His health was better than last year (though his legs gave him some trouble), and his mind still seemed as cold a lancet as ever probed an infection. He wrote recently: "Parliament men . . . keep declaring that the British parliamentary system is one of the greatest blessings British political genius has given the world; and the world has taken it at its self-valuation . . . always with the same result: political students . . . exposing such frightful social evils . . . Parliament ignoring them as long as possible. . . ." Of Marx's Das Kapital: "Little Dorrit is a more seditious book . . . All over Europe men and women are in prison for pamphlets and speeches which are to Little Dorrit as red pepper to dynamite." Said Shaw's literary executor, Dr. F. E. Loewenstein, in birthday tribute: "We have not yet heard the last of Shaw. He might still be hanged as a rebel or canonized as a saint. . . ."
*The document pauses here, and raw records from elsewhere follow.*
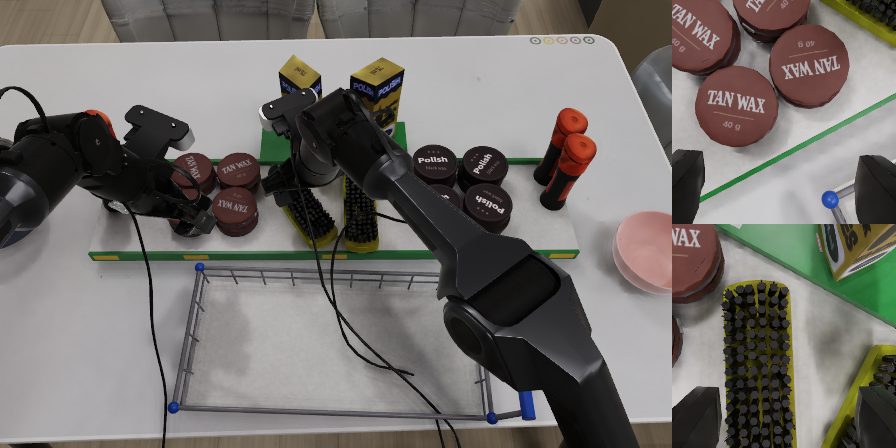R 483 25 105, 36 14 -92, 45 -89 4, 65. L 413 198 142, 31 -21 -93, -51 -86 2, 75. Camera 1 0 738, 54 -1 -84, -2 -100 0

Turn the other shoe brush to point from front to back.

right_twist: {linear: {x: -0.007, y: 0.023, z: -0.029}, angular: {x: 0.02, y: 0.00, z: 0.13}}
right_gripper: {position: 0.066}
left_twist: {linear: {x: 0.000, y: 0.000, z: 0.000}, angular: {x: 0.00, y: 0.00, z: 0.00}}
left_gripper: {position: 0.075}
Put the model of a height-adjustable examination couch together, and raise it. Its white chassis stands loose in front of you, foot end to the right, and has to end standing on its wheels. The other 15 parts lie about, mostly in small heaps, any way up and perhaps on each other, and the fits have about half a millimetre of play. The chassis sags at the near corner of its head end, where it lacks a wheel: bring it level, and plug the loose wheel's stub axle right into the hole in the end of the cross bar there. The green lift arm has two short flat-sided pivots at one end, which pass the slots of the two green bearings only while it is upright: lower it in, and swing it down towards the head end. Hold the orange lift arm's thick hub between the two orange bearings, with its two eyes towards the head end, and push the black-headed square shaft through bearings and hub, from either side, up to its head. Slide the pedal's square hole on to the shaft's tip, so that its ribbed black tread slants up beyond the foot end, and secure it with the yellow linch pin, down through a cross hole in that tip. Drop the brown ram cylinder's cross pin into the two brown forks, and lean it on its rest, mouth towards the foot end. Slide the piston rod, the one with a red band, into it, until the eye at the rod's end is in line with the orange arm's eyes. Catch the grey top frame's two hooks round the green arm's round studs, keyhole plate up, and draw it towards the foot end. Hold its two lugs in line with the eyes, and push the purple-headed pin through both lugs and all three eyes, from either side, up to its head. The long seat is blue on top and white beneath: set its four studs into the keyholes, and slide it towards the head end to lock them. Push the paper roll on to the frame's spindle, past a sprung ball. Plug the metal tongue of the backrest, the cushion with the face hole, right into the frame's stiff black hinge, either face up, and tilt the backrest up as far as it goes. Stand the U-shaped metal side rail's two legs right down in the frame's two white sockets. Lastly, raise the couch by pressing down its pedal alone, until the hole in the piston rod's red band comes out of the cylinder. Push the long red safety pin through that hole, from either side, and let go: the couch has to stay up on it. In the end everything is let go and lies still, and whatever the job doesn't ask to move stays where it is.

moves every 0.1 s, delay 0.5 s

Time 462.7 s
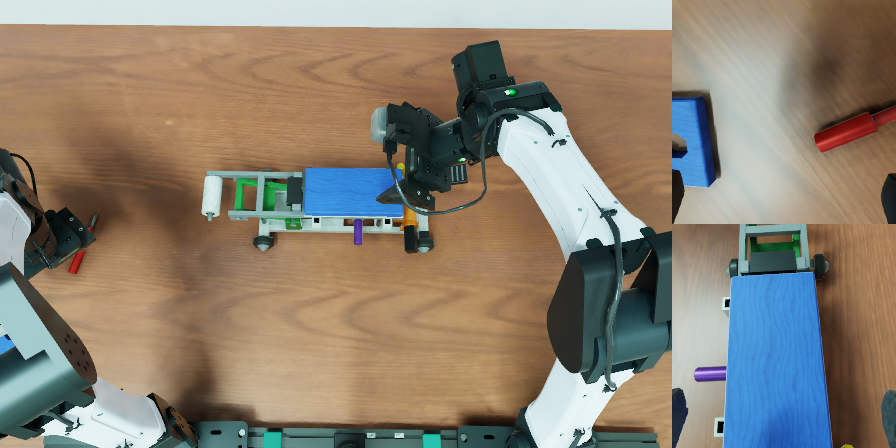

Monty Woolley, who has played The Man Who Came to Dinner on stage, on screen & off for the last eight years, finally had to put in for stomach repairs. In Albany, he had a "successful" operation, was soon feeling well enough to go right back into character. When an interne accidentally entered his room, Woolley glared and blared: "Have we been introduced?" Interne: "No." Woolley (beard bristling): "Then get out!"
The Political Animal
Andrei Gromyko explained the party line on Victor Kravchenko, the ex-Communist who wrote I Chose Freedom and has now chosen to testify on Russian espionage before a House committee (see PRESS). Said Gromyko: "When a dog has nothing to do, it licks its underbelly. Sometimes this attracts spectators."
John Nance Garner made some amends to history. After announcing last month that he had built a bonfire of his political records, "Cactus Jack" relented and gave the University of Texas 34 scrapbooks he had preserved. Thirty contained old newspaper clips, but four were a treasure house of place cards, menus, invitations to luncheons, plus a daily social squib in Mrs. Garner's own hand.
Secretary of State George C. Marshall had a slight diplomatic exchange in Frederick, Md. He got lost while driving to a friend's house there; after cruising for almost an hour was set straight by a passerby, who observed: "You have a big job on your hands, General." Replied Marshall: "If I don't do any better than I did driving ... I won't do so well."
Over Their Shoulders
And who was to blame for Italy's being in history's junk yard? Italy's witty ex-Premier Francesco Nitti named a couple of safe scapegoats: Christopher Columbus and Niccolo Machiavelli. Machiavelli, Nitti explained, had "made us Italians out as men who are always ready to lie," Columbus was an even bigger culprit: his "indiscretion," Nitti claimed, had "shifted the axis of the world to the West," and Italy had been off the beam ever since.
From Paris, Painter-Photographer Man Ray, Philadelphia's gift to surrealism, looked back at Philadelphia and said: "I prefer the sadness of Paris to all the joys of the United States." Then he adjusted the leather shoestring that served him as a tie and, looking back from 57 on his "lost generation," concluded: "The greatest of life's adventures lie in normalcy and well-being."
The chivalry of General George S. Patton lived after him in a tale told by a German slave-laborer. The laborer, who said he had worked as a U.S. counter-intelligence agent after V-E day, claimed he had found Frau Martin Bormann, wife of Hitler's chief deputy, operating a kindergarten in the Austrian Tyrol in 1945. He also found that she was dying of cancer. The agent reported his discovery to Third Army HQ, was told General Patton's decision: "The woman should be allowed to die in peace." She did, a few months later, said the agent.